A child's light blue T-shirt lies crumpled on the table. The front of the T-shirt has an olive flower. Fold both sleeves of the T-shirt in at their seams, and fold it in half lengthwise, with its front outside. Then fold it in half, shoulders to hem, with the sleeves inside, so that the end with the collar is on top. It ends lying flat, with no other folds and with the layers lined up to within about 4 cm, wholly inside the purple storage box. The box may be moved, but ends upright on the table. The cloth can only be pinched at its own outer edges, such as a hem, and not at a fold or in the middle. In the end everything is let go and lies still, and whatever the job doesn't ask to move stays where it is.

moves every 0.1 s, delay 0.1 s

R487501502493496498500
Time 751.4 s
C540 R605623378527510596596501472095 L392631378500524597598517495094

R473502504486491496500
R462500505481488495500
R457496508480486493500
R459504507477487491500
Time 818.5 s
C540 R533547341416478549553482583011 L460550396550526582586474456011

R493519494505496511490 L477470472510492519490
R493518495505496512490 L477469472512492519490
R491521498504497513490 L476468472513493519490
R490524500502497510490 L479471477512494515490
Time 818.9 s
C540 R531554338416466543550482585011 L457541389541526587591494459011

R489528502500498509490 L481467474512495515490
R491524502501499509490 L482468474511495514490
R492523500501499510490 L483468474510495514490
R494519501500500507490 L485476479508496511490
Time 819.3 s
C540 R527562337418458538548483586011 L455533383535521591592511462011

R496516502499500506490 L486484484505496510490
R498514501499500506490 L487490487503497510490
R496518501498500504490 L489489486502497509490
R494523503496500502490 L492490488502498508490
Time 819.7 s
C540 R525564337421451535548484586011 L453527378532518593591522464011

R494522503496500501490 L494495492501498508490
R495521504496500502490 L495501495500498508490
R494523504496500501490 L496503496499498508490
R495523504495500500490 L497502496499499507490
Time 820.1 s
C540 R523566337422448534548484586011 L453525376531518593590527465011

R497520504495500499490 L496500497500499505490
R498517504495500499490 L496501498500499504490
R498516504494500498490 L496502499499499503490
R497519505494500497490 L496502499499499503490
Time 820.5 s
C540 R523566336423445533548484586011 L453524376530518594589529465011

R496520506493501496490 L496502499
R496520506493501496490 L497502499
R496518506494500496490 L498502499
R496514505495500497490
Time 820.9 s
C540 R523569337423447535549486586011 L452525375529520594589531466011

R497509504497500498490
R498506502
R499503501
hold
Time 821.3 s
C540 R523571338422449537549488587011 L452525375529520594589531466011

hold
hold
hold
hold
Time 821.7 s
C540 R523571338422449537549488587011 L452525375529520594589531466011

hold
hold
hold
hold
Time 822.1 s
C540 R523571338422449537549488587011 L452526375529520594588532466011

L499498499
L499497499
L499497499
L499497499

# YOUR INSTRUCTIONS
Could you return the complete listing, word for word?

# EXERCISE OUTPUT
A child's light blue T-shirt lies crumpled on the table. The front of the T-shirt has an olive flower. Fold both sleeves of the T-shirt in at their seams, and fold it in half lengthwise, with its front outside. Then fold it in half, shoulders to hem, with the sleeves inside, so that the end with the collar is on top. It ends lying flat, with no other folds and with the layers lined up to within about 4 cm, wholly inside the purple storage box. The box may be moved, but ends upright on the table. The cloth can only be pinched at its own outer edges, such as a hem, and not at a fold or in the middle. In the end everything is let go and lies still, and whatever the job doesn't ask to move stays where it is.

moves every 0.1 s, delay 0.1 s

R487501502493496498500
Time 751.4 s
C540 R605623378527510596596501472095 L392631378500524597598517495094

R473502504486491496500
R462500505481488495500
R457496508480486493500
R459504507477487491500
Time 818.5 s
C540 R533547341416478549553482583011 L460550396550526582586474456011

R493519494505496511490 L477470472510492519490
R493518495505496512490 L477469472512492519490
R491521498504497513490 L476468472513493519490
R490524500502497510490 L479471477512494515490
Time 818.9 s
C540 R531554338416466543550482585011 L457541389541526587591494459011

R489528502500498509490 L481467474512495515490
R491524502501499509490 L482468474511495514490
R492523500501499510490 L483468474510495514490
R494519501500500507490 L485476479508496511490
Time 819.3 s
C540 R527562337418458538548483586011 L455533383535521591592511462011

R496516502499500506490 L486484484505496510490
R498514501499500506490 L487490487503497510490
R496518501498500504490 L489489486502497509490
R494523503496500502490 L492490488502498508490
Time 819.7 s
C540 R525564337421451535548484586011 L453527378532518593591522464011

R494522503496500501490 L494495492501498508490
R495521504496500502490 L495501495500498508490
R494523504496500501490 L496503496499498508490
R495523504495500500490 L497502496499499507490
Time 820.1 s
C540 R523566337422448534548484586011 L453525376531518593590527465011

R497520504495500499490 L496500497500499505490
R498517504495500499490 L496501498500499504490
R498516504494500498490 L496502499499499503490
R497519505494500497490 L496502499499499503490
Time 820.5 s
C540 R523566336423445533548484586011 L453524376530518594589529465011

R496520506493501496490 L496502499
R496520506493501496490 L497502499
R496518506494500496490 L498502499
R496514505495500497490
Time 820.9 s
C540 R523569337423447535549486586011 L452525375529520594589531466011

R497509504497500498490
R498506502
R499503501
hold
Time 821.3 s
C540 R523571338422449537549488587011 L452525375529520594589531466011

hold
hold
hold
hold
Time 821.7 s
C540 R523571338422449537549488587011 L452525375529520594589531466011

hold
hold
hold
hold
Time 822.1 s
C540 R523571338422449537549488587011 L452526375529520594588532466011

L499498499
L499497499
L499497499
L499497499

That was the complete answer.